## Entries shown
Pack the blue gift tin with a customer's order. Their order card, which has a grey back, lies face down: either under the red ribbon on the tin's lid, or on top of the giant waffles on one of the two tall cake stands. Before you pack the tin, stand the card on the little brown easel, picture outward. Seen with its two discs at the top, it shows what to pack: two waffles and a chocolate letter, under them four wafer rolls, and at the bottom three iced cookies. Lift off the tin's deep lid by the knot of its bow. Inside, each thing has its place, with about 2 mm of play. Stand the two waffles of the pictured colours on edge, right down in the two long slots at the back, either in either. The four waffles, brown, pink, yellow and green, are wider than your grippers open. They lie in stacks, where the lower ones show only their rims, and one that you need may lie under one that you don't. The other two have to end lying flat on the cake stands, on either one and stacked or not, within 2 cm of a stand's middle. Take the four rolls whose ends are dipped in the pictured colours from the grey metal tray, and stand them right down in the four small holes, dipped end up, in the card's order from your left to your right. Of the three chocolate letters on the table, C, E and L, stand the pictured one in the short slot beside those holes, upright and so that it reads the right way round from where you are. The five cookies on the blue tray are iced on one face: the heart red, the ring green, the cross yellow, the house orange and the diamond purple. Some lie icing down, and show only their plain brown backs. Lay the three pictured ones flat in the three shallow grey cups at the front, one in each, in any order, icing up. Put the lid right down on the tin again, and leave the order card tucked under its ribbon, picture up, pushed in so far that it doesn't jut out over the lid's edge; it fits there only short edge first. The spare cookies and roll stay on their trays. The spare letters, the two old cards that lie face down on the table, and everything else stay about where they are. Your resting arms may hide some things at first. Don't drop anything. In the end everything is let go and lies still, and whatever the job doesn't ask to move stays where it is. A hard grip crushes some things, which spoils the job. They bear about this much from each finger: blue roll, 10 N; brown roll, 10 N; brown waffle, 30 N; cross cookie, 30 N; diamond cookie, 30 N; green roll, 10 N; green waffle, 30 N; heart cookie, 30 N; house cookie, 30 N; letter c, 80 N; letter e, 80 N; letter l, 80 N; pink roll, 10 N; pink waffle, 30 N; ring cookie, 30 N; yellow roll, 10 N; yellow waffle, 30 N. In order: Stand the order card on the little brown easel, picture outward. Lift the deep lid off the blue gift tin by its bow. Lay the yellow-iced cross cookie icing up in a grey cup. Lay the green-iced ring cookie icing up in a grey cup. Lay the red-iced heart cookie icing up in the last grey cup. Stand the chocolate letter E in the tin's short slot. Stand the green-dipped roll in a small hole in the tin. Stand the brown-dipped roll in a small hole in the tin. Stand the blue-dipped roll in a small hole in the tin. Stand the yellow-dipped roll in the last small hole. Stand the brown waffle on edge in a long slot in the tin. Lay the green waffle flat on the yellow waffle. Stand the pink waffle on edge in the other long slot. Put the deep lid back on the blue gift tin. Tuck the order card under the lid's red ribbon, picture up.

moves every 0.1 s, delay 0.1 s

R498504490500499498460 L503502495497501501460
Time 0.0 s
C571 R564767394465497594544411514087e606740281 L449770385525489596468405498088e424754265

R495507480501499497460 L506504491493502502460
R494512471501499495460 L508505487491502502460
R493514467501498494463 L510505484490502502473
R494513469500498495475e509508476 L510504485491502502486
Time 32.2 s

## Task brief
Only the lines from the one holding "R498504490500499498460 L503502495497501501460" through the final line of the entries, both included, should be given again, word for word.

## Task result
R498504490500499498460 L503502495497501501460
Time 0.0 s
C571 R564767394465497594544411514087e606740281 L449770385525489596468405498088e424754265

R495507480501499497460 L506504491493502502460
R494512471501499495460 L508505487491502502460
R493514467501498494463 L510505484490502502473
R494513469500498495475e509508476 L510504485491502502486
Time 32.2 s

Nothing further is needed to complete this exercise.